Einstein simply tried to find a "theory of everything" too early, before all the particles and forces in nature, such as the weak and strong nuclear forces, were even known or fully understood. Better informed today, researchers are taking another crack at it, and Brian Greene, a Columbia University theoretical physicist in the thick of the endeavor, chronicles this heady task in fascinating and challenging detail. He has titled his book "The Elegant Universe" for good reason: In the same way that Einstein constructed general relativity, today's physicists are achieving their grand unification by discerning the beautiful mathematical symmetries hidden within the laws of physics. In the process, they may at last bridge the Grand Canyon of physics: the immense gap between quantum mechanics, the probabilistic rules that govern the behavior of atoms and nuclear particles, and gravity, the force that acts over the vast distances between the stars and galaxies.

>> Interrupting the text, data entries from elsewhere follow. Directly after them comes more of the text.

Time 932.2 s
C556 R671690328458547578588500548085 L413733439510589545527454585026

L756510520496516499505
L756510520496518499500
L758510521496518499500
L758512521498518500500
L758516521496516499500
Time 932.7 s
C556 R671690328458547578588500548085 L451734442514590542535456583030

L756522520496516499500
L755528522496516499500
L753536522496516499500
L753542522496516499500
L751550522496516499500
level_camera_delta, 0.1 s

With nary an equation in sight, Greene lays out the basics with playful narratives about relativistic carnival rides and quantum mechanical cocktail bars. All of this is in preparation for the curiouser and curiouser world to come, one that Alice might have found in Wonderland. In knitting the microcosm to the macrocosm, theoretical physicists are concluding that quarks, electrons and neutrinos may not be the ultimate bits of matter after all. Instead, the basic constituents may be tiny, one-dimensional strings, each infinitesimal loop a trillion trillion times smaller than an atom. "Differences between the particles arise because their respective strings undergo different resonant vibrational patterns," Greene gracefully explains. "What appear to be different elementary particles are actually different 'notes' on a fundamental string. The universe – being composed of an enormous number of these vibrating strings – is akin to a cosmic symphony." More than that, the forces we experience depend on the manner in which these superstrings – named after the supersymmetries in physics from which they arise – connect, split up, wiggle around, and rotate within a space-time composed of 10 (maybe 11) dimensions. We don't notice the added spatial dimensions because they are tightly curled up into a hyper-dimensional pretzel at each and every point within the larger space we live in.

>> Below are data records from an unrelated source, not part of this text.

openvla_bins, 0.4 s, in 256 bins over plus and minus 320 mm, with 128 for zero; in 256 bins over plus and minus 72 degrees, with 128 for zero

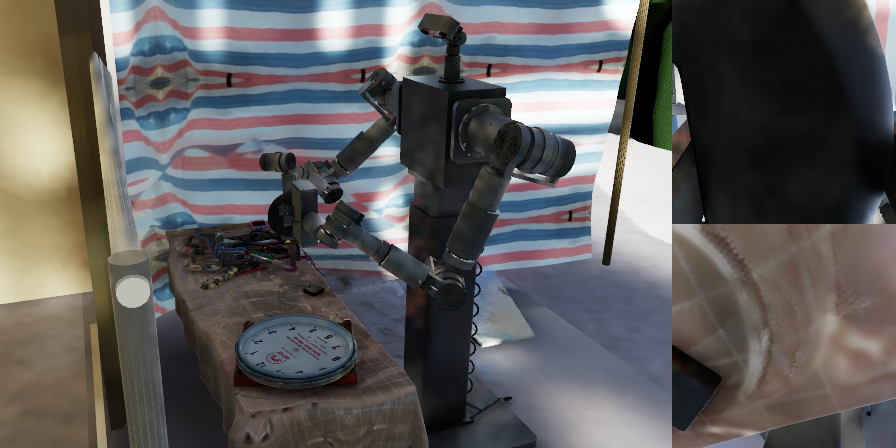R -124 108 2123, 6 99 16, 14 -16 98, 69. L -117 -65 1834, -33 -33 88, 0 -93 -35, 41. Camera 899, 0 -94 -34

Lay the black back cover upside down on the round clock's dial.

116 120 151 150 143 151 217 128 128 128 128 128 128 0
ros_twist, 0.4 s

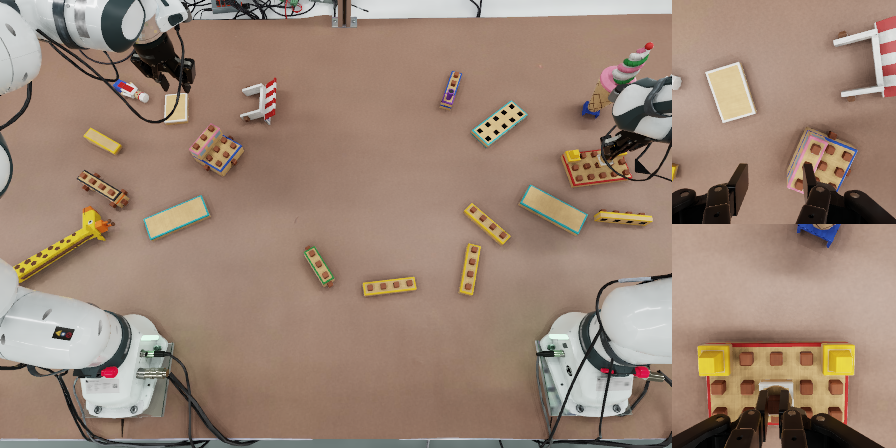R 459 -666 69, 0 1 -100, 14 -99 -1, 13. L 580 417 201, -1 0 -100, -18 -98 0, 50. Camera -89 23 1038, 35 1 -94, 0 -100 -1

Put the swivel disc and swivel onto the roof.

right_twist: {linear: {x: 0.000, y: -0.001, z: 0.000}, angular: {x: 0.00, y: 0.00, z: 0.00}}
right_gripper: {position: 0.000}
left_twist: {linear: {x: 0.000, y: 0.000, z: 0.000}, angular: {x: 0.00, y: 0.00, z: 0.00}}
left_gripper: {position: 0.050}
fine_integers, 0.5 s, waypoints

Superstring theory did not arrive with a bang but in fits and starts. Inspired by earlier work, Michael Green and John Schwarz published the first landmark paper in 1984. The author, then starting his graduate studies at Oxford, remembers "an electrifying sense of being on the inside of a profound moment in the history of physics . . ." But interest waned when physicists found there were five possible string theories – hardly encouragement that they were fashioning a unique solution. The field was re-energized in 1995, though, when Edward Witten, the head guru of superstring theory, discovered that all five theories were actually just separate pieces of a larger scheme, now dubbed the M-theory. The "M" stands for either mystery, the mother of all theories, or membrane, for, along with one-dimensional string, the revised theory allows for other objects – membranes – encompassing anywhere from two to nine dimensions. In keeping with particle physics's legacy of amusing monikers, theorists call them "p-branes" for short. Recently, there was great excitement among physicists when certain branes were shown to be related to black holes, a true link between the physics of the very small and very big. It gives them hope that they are on the right track.

Greene does an admirable job of translating a wholly mathematical endeavor into visual terms. Throughout his work, he writes with poetic eloquence and style. Yet his desire to reach the general reader may be overly ambitious. His discussions of gauge symmetries and Calabi-Yau geometries will be best appreciated by the science-minded who seek an insider's perspective on the cutting edge of physics. They will surely enjoy Greene's description of his own work: pinching, pulling, and tearing the hidden balls of curled-up space-time (on computer, that is) and seeing the consequences.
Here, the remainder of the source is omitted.